Seems like there aren't that many reads missing, but I'm still interested in why.

hasindu2008 commented 8 months ago

This is the read splitting, now I am more sure. Can you please get one of the read IDs in in_bam_not_inblow5.list and do a grep as:

samtools view calls.bam | grep "readid" 

and see if this "pi" auxiliary tag for parent read ID is present for that read?

If so, we need to locate the parent read IDs for the split reads. For Guppy, the strategy I used is explained under demultiplexing here.
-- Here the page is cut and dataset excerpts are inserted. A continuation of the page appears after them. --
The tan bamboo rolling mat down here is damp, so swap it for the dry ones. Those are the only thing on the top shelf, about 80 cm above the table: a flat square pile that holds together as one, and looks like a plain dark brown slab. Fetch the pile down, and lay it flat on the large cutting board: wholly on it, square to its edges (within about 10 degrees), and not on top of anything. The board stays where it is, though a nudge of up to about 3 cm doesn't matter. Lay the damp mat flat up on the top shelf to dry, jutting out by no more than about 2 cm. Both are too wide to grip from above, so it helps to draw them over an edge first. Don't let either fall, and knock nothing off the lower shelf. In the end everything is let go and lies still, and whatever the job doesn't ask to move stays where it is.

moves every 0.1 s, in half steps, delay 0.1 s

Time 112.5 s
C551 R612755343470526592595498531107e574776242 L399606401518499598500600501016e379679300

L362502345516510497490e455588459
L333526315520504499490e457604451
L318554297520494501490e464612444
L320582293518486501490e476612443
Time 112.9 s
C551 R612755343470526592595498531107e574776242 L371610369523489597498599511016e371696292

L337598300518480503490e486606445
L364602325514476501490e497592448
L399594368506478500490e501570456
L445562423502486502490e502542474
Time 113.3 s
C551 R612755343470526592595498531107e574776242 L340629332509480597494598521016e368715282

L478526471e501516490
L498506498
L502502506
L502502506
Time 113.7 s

You can check the FASTQ generated by Dorado for those split reads to see if they provide a similar tag?

Otherwise, I can think of a strategy to extract this through the BAM file using some bash commands, which would require us to use the BAM file tags.

Another solution is using buttery-eel wrapper on top of the ONT's Dorado basecall server. ONT's Dorado basecall server can be downloaded from the ONT software page (this is the version of Dorado they use in MinKNOW for live basecalling). Then, you can buttery-eel on the BLOW5 directly like:

buttery-eel  -g /path/to/ont-dorado/bin --config dna_r10.4.1_e8.2_400bps_5khz_fast.cfg --device 'cuda:all' -i  can_pod5_merge.blow5 -o  reads.fastq --port 5555  --use_tcp --barcode_kits SQK-NBD114-24 --do_read_splitting

This will create a file called barcode_summary.txt which has a proper format like here, and the parent_read_id and barcode_arrangement columns can be used to easily generate the read_ids.list to be fed to slow5tools.

jorisbalc commented 8 months ago

Yes, the pi tag is there. Sems like it was the read splitting. I'll follow the workflow to grab the parent read ids as described under the demultiplexing strategy. I'll make sure to re-open if anything comes up. Thank you for the great tool!